Throughout the remainder of the chronic study, no RFR exposure-related effects on body weights were observed in male and female rats exposed to RFR, regardless of modulation (Figures 1 and 2). At the end of the 2-year study, survival was lower in the control group of males than in all groups of male rats exposed to GSM-modulated RFR (Figure 3). Survival was also slightly lower in control females than in females exposed to 1.5 or 6 W/kg GSM-modulated RFR. In rats exposed to CDMA-modulated RFR, survival was higher in all groups of exposed males and in the 6 W/kg females compared to controls (Figure 4)
So, um, data does not support conclusions?
If you look at the "cancer" results, the incidence is so low (1-3 rats out of P=90) that it could not be described as statistically significant - even if, mathematically speaking, some of the observations reach the p<0.05 threshold. Remember, that 0.05 magic number is literally plucked out of the air; it's convention, nothing more. This is real borderline stuff: the authors point out that some of the results are significant and some are not. The fact that these rats all survived longer than controls suggests a statistical anomaly. Doesn't mean the effect doesn't exist - simply that there weren't enough test subjects to be sure either way.

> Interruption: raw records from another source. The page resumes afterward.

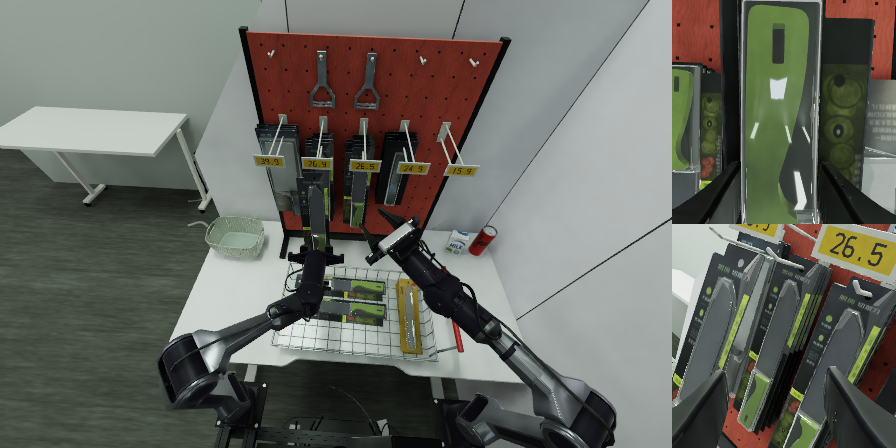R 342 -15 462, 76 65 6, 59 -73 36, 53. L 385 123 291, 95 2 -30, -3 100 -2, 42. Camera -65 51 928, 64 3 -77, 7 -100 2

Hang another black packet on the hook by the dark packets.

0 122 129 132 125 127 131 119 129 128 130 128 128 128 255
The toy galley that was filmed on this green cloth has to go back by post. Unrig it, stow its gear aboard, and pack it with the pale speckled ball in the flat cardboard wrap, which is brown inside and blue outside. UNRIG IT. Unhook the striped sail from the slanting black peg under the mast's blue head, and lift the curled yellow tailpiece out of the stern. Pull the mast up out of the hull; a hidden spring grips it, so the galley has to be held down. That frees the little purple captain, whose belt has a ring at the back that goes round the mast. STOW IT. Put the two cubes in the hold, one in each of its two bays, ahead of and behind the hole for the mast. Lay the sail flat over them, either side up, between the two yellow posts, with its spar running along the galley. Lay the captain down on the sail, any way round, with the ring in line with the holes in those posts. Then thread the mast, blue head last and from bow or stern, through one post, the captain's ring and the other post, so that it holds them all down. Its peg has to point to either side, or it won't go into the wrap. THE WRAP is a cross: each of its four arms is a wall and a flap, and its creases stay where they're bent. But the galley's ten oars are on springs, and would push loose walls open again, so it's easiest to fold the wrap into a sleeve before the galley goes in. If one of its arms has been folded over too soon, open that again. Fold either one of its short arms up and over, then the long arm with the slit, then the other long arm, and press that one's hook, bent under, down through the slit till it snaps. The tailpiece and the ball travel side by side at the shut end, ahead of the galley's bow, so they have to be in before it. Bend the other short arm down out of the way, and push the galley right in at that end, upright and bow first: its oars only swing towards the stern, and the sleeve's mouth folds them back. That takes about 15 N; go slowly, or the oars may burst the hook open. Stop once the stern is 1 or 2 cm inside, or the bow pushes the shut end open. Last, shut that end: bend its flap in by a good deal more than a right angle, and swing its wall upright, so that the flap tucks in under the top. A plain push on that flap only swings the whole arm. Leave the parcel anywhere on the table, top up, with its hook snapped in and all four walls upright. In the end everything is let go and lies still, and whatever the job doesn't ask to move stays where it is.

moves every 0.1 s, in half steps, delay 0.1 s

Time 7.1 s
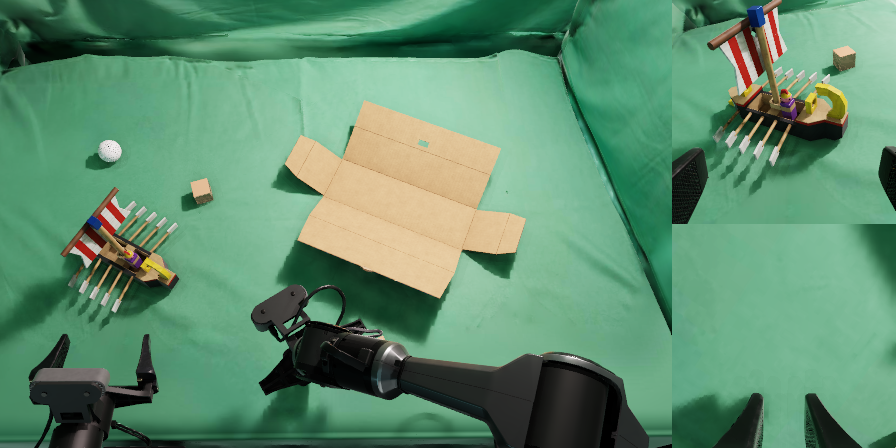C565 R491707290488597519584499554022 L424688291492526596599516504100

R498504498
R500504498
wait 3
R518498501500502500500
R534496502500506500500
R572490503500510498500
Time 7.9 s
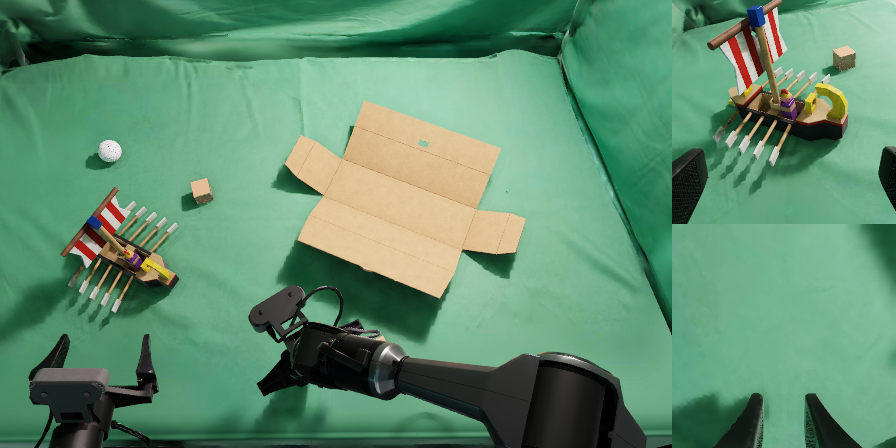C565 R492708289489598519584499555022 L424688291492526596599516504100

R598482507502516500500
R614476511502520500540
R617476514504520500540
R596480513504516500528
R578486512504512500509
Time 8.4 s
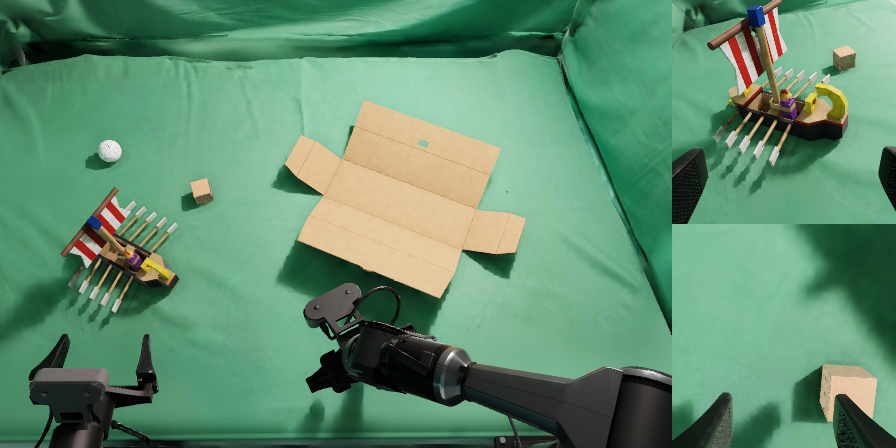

Finally, there is no theoretical reason why low-level RF should cause cancer. Again, that's not to say the results are illusory, but without such a model there's no obvious direction for future research.
I'm not picking fault with the authors here, incidentally. They are scrupulously honest about their method and results in this paper, and they provide an excellent analysis of the stats. It's a very good paper. One just gets the impression they've been told to slant the conclusion in a preferred direction.